O soğuk hava da evlerine yürümeye başladılar. Evleri aynı doğrultudaydı ilk önce Esra'nın evinin önünde duracaklardı . Her akşam bu ritüeli tekrarlıyorlardı. Ama bu sefer farklı bir şey vardı. Esra'nın oturduğu binanın önünde siyah pahalı bir minibüs vardı. Sadece turuncu sokak lambasının aydınlattığı mahallede başka kimse görünmüyordu. İki genç kız tedirgince binaya doğru yaklaşıyorlardı. Soğuktan mı korkudan mı bilinmez ama ikisi de titriyordu.
Sıla, Esra'nın kulağına doğru eğildi. ''Bu pahalı arabanın bu köhne mahalle de ne işi var ?'' diye sordu arkadaşına.
Esra ise sesindeki korkuyu gizlemeden sessizce konuştu. ''Hiçbir fikrim yok ama burnuma hoş kokular gelmiyor. Sen şimdi benimle gel yukarı bir daha yürüme evine kadar.''
Sıla'da zaten bu teklifi bekliyordu. Her ne kadar annesi merak edecek olsa da korkudan eve tek başına gidemezdi. Esra'ya kafasını salladı. Sıla'da fakir bir ailenin kızıydı. Annesi evlere temizliğe gidiyor, o da Esra gibi hem garsonluk yapıyor hem de inşaat mühendisliği okuyordu. Babasız bir kızdı.
İkili, bina ve minibüsün arasına gelmişlerdi. Minibüse hiç bakmadan arkalarını minibüse dönüp Esra'nın kapıyı açmasını bekliyorlardı. Esra'da korkudan titreyen eliyle zar zor açmıştı kapıyı. Binanın içine kendilerini zar zor attılar. Hemen Esra'nın giriş katındaki dairesine kendilerini kapatıp derin bir oh çektiler.
Hızlı kalp atışlarının sesleri birbirine karışmıştı. Esra kalbini tutarak konuştu. ''Bir ara korkudan altıma edecektim.''
Sıla arkadaşına döndü. ''Ya ben? Organ mafyası, kadın kaçakçısı aklıma her şey geldi!'' dedi.

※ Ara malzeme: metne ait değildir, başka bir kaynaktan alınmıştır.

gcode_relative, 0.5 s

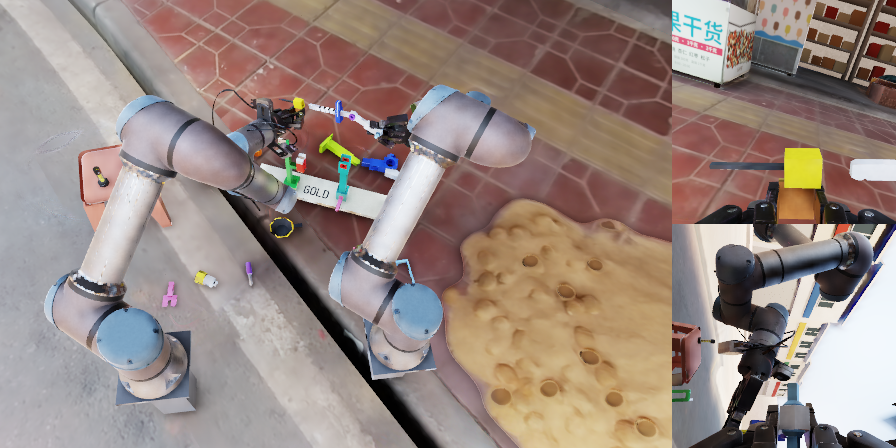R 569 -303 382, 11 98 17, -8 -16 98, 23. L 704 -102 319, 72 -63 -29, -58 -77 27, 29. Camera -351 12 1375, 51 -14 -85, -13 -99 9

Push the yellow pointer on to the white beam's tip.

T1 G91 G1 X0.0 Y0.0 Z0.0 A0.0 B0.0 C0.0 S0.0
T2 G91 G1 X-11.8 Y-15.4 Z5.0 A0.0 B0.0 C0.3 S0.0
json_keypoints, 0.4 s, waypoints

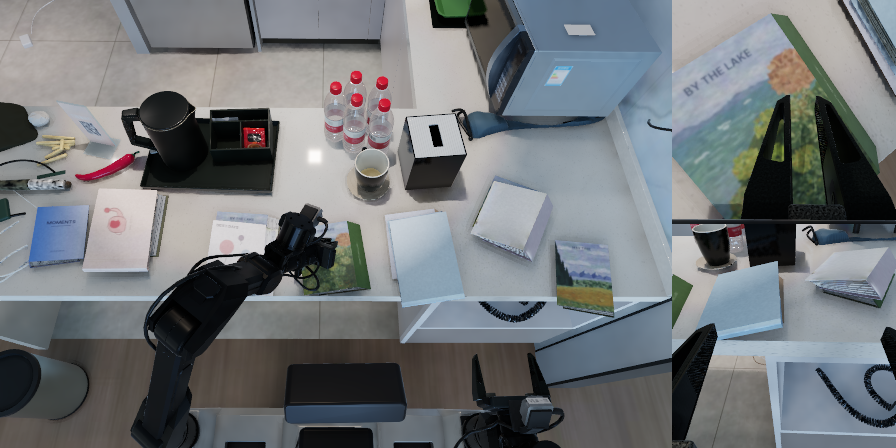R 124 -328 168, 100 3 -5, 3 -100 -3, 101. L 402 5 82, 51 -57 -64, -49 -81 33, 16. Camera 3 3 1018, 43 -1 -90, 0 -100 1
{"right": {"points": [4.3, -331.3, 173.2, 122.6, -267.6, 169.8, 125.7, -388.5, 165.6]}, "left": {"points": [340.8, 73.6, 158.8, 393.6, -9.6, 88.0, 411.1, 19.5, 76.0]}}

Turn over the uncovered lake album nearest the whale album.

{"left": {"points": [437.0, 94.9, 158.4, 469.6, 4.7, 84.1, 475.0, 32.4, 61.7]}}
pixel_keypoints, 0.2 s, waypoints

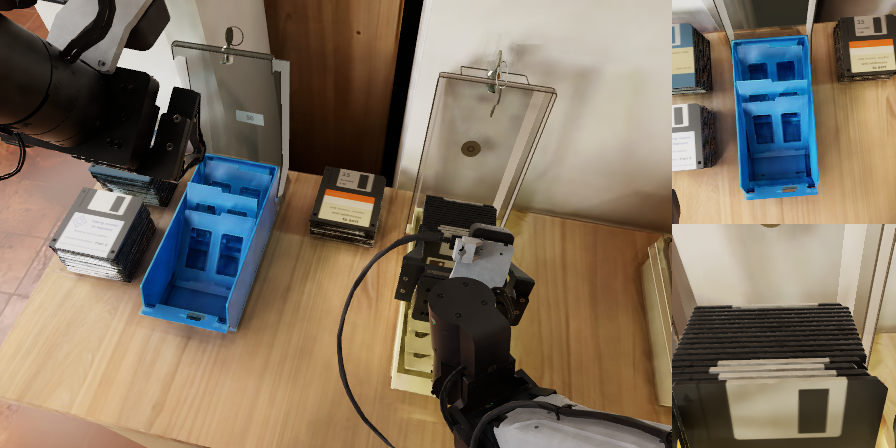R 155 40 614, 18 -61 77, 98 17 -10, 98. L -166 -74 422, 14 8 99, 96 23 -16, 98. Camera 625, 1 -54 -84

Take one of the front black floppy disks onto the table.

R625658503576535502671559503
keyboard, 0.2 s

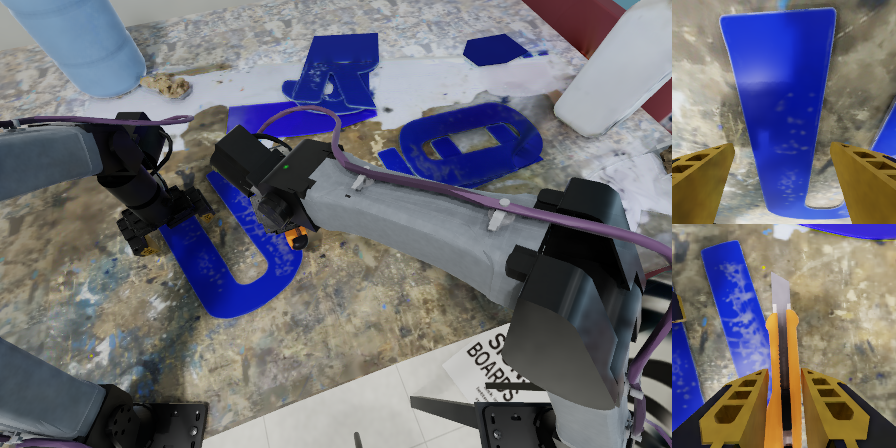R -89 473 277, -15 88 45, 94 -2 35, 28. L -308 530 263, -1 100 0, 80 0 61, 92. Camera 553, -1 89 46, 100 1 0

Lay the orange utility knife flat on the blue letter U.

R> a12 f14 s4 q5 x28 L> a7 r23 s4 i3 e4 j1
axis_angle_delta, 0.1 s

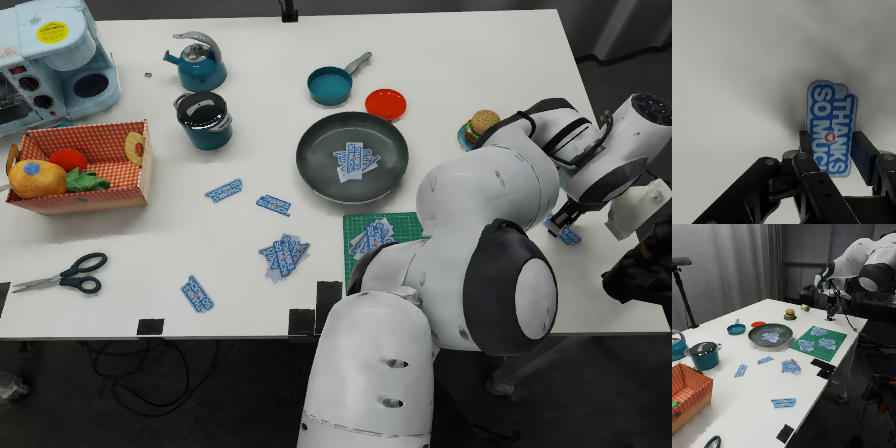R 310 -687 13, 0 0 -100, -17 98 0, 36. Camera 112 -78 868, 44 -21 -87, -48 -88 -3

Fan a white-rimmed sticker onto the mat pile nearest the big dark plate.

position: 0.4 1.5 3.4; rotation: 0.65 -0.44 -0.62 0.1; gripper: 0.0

İkisi anın heyecanıyla kendilerini sakinleştirirken aynı zaman diliminde Çetin Bey sinirden köpürüyordu.
''Ne demek Esra Hanım ile konuşamadık! Ben size demedim mi o kız bu gece buraya gelecek?!''
Yaşlı adam önündeki yardımcısını azarlıyordu. Yardımcısı da el pençe önünde durmuş saygı da kusur etmiyordu.

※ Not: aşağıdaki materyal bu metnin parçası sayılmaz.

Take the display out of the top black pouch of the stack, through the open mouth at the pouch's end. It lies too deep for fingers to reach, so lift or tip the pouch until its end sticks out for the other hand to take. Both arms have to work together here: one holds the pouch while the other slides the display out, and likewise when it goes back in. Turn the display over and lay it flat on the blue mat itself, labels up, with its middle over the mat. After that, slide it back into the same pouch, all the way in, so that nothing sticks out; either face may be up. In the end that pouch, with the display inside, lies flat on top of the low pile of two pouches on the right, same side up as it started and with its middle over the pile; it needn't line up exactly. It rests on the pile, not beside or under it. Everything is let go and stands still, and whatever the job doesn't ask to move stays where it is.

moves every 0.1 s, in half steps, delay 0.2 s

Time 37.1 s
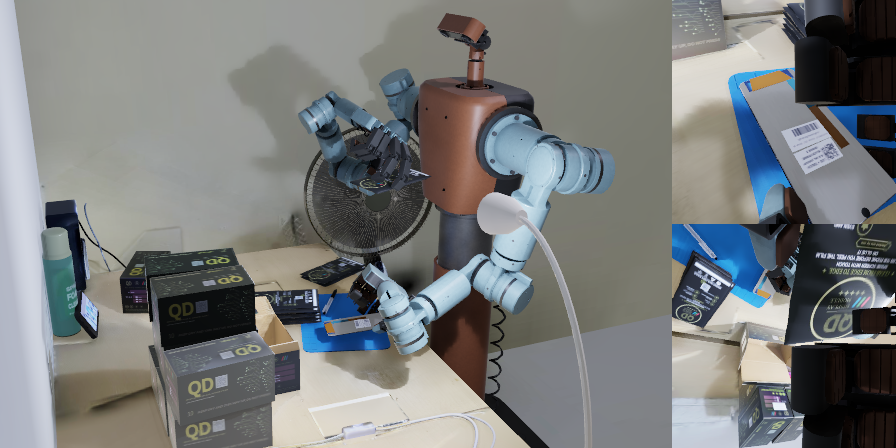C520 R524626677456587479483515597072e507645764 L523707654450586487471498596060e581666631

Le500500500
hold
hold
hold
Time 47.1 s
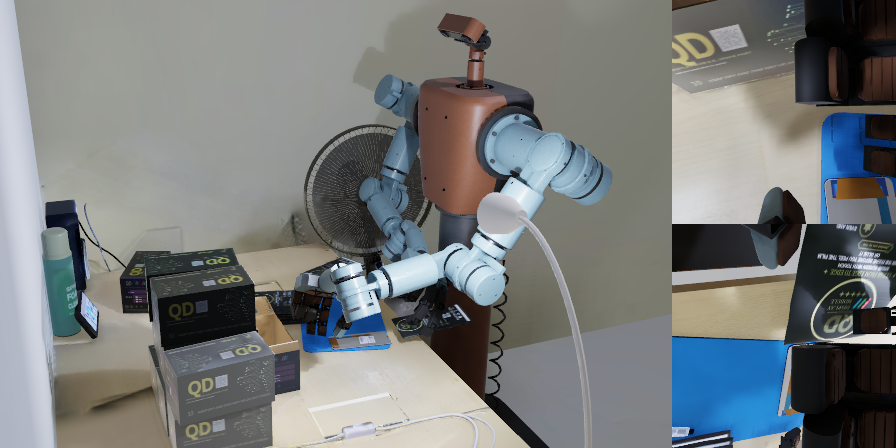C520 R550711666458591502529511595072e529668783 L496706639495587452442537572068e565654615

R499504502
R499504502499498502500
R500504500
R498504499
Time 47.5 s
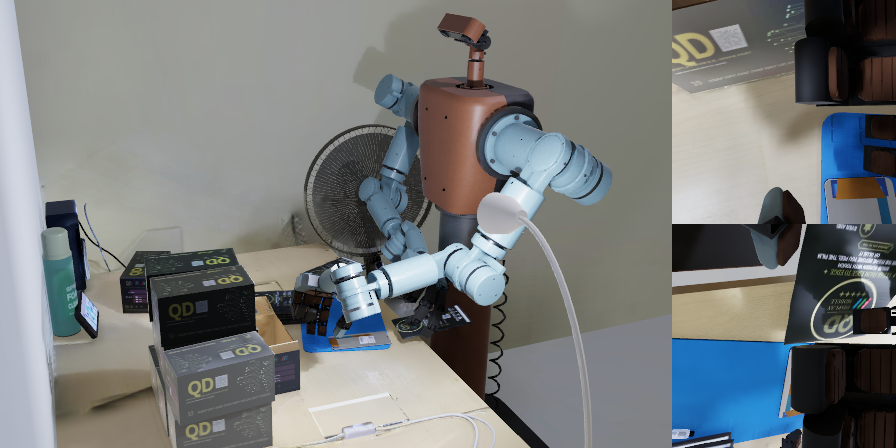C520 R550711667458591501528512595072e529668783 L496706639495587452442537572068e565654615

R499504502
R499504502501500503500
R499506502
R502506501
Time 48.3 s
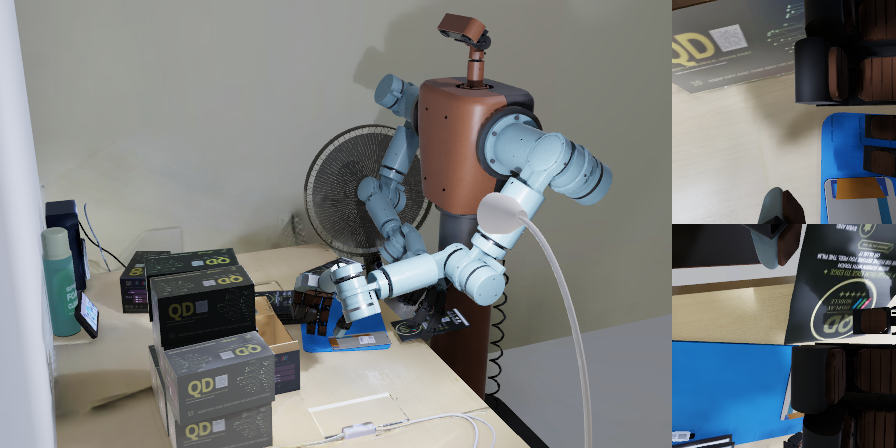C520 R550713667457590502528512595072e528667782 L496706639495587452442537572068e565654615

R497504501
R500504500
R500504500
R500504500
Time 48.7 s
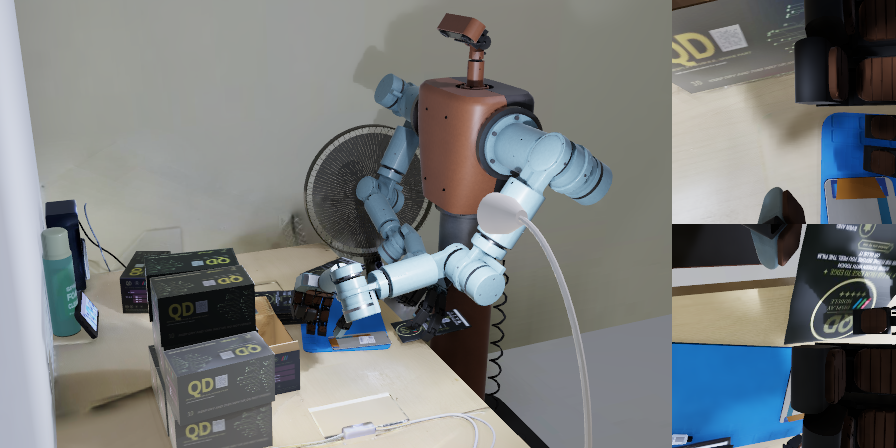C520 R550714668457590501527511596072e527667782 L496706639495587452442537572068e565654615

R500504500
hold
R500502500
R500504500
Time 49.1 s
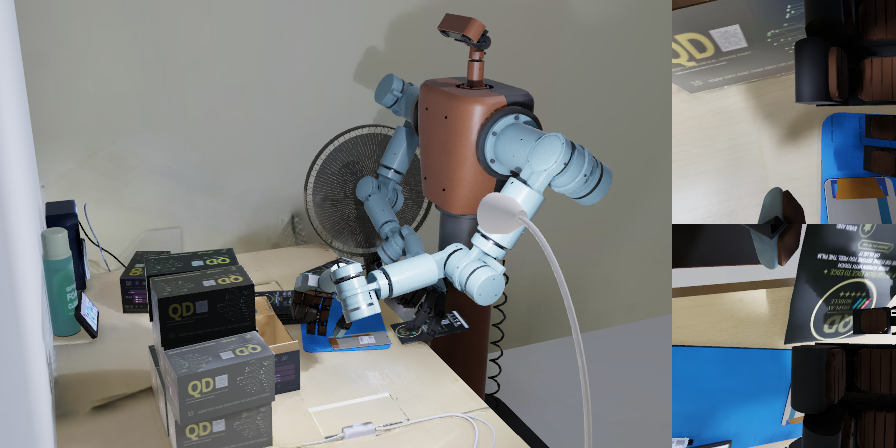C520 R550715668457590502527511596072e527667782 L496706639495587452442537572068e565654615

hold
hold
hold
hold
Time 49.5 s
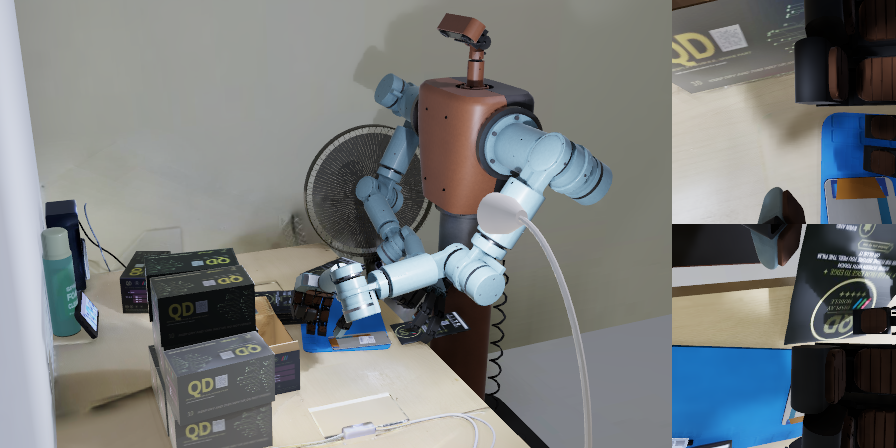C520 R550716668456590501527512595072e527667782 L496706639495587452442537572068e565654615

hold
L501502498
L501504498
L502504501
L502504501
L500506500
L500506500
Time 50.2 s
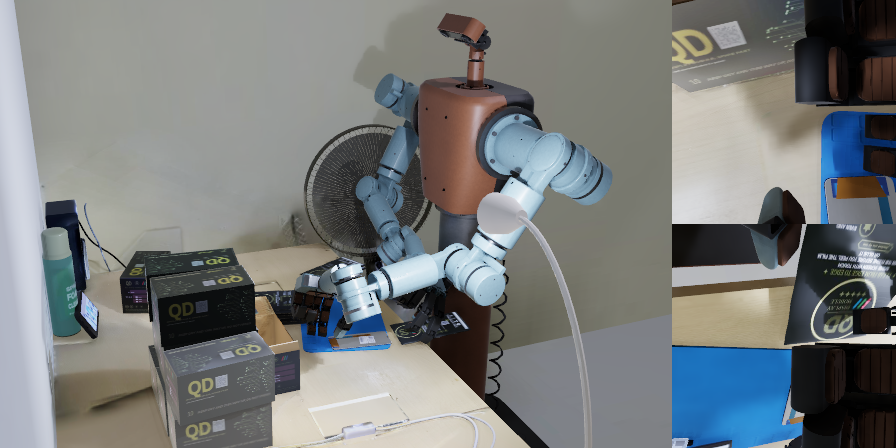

''Efendim yanında bir başka hanımefendi vardı, siz yalnızken konuşun demiştiniz.''
Adam sesini daha da yükseltti. Yerinden kalkabilse çoktan heybetiyle karşısındaki adamı cezalandırmıştı ama hastalığı yüzünden yatağa mahkumdu. ''Koskoca gün kızı hiç mi yalnız yakalayamadınız?!''
Önündeki adam korkuyla kafasını iki yana salladı.

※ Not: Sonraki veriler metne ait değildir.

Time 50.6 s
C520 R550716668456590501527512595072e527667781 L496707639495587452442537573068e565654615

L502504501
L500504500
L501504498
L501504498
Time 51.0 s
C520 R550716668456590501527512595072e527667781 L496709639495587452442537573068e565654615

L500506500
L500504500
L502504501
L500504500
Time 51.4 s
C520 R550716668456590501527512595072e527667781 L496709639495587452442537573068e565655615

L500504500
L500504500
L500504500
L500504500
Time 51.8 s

''Eğer yarın yeğenim burada olmazsa işinden olursun. Ve bir daha da hiçbir yerde iş bulamazsın şimdi çık git buradan!''
Tehdidiyle adamı korkutmuştu fakat bu kadar da acımasız değildi Çetin Bey. Sadece ölmeden önce yeğenini bir kez olsun karşısında kanlı canlı görmek istiyordu. Ondan helallik almak istiyordu. Her ne kadar oğlu Emre buna karşı olsa da..
Yardımcısı odadan çıktıktan sonra Emre yüzünde alaycı bir gülümseme ile babasının odasına girdi.
''Ne oldu babacığım çok sevgili yeğenin gelmeyi mi kabul etmedi?''
Emre o kızı hiç mi hiç istemiyordu. Ne işi vardı onun bu ailenin içinde. Bir de şirketin yarısını ona devredecekti babası.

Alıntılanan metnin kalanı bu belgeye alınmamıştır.